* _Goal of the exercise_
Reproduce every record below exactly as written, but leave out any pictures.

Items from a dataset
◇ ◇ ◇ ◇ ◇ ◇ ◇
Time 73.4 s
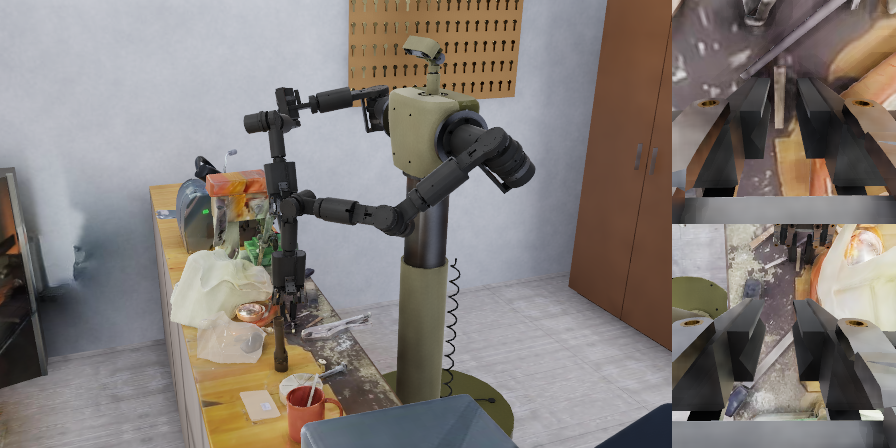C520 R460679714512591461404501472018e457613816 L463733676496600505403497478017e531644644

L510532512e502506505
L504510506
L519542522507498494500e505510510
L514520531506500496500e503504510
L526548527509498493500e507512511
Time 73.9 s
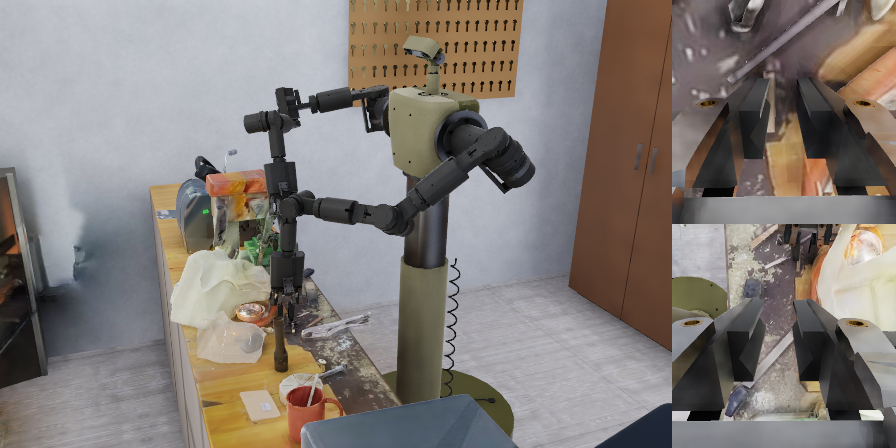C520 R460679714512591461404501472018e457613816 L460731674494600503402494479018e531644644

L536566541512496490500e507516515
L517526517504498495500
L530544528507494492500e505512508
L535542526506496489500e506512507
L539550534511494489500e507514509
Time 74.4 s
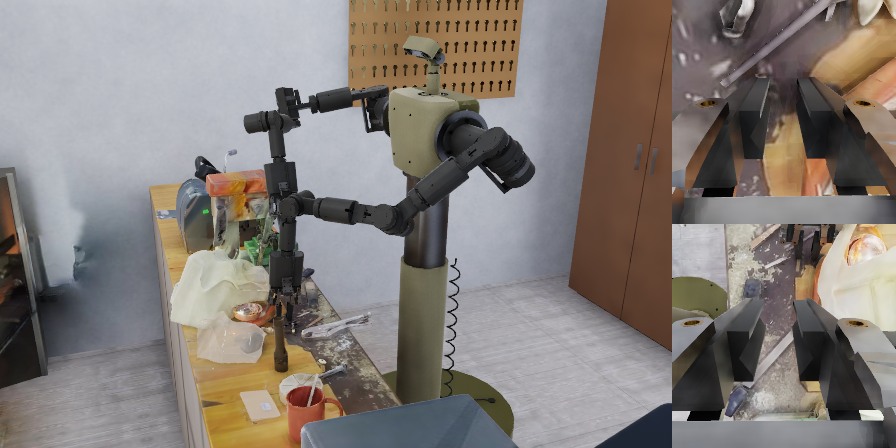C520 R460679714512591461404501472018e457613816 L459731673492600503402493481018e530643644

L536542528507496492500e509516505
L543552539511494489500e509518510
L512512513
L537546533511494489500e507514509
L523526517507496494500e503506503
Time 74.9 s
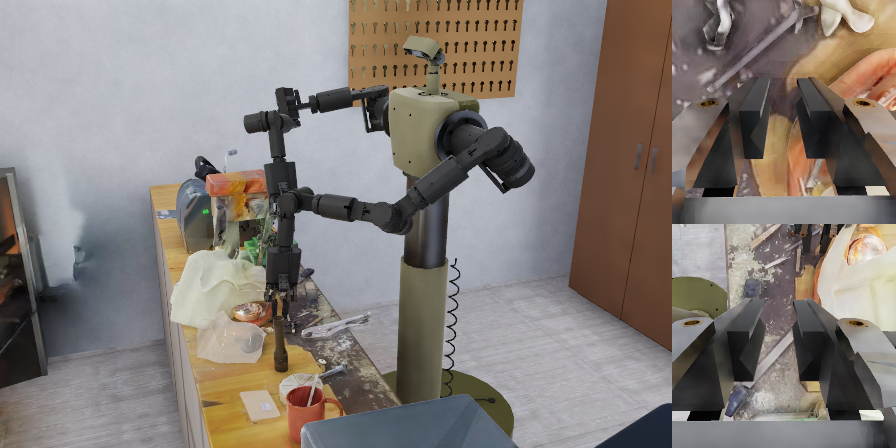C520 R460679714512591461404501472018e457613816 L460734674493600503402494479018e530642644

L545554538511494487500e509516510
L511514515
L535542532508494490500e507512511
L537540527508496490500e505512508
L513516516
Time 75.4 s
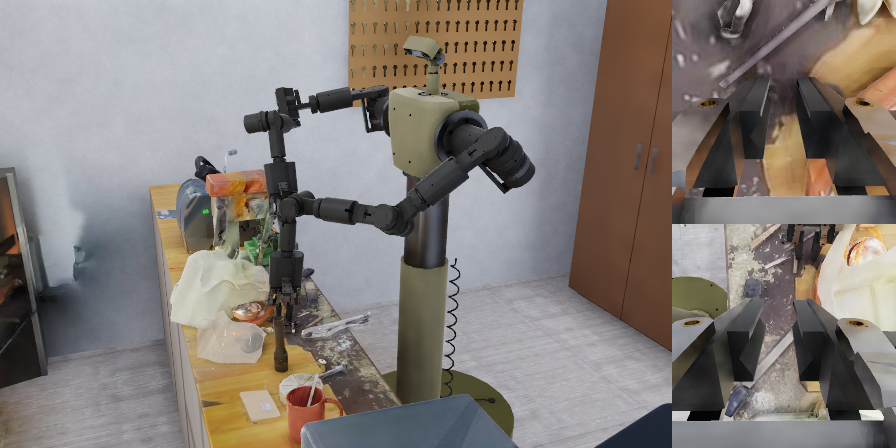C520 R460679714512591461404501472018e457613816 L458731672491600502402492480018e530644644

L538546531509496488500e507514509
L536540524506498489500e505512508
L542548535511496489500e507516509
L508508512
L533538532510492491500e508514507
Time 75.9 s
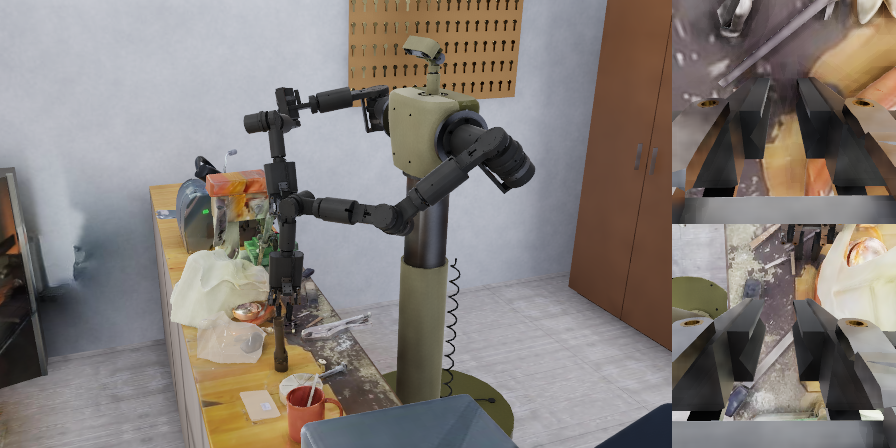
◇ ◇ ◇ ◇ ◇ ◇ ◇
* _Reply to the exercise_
Time 73.4 s
C520 R460679714512591461404501472018e457613816 L463733676496600505403497478017e531644644

L510532512e502506505
L504510506
L519542522507498494500e505510510
L514520531506500496500e503504510
L526548527509498493500e507512511
Time 73.9 s
C520 R460679714512591461404501472018e457613816 L460731674494600503402494479018e531644644

L536566541512496490500e507516515
L517526517504498495500
L530544528507494492500e505512508
L535542526506496489500e506512507
L539550534511494489500e507514509
Time 74.4 s
C520 R460679714512591461404501472018e457613816 L459731673492600503402493481018e530643644

L536542528507496492500e509516505
L543552539511494489500e509518510
L512512513
L537546533511494489500e507514509
L523526517507496494500e503506503
Time 74.9 s
C520 R460679714512591461404501472018e457613816 L460734674493600503402494479018e530642644

L545554538511494487500e509516510
L511514515
L535542532508494490500e507512511
L537540527508496490500e505512508
L513516516
Time 75.4 s
C520 R460679714512591461404501472018e457613816 L458731672491600502402492480018e530644644

L538546531509496488500e507514509
L536540524506498489500e505512508
L542548535511496489500e507516509
L508508512
L533538532510492491500e508514507
Time 75.9 s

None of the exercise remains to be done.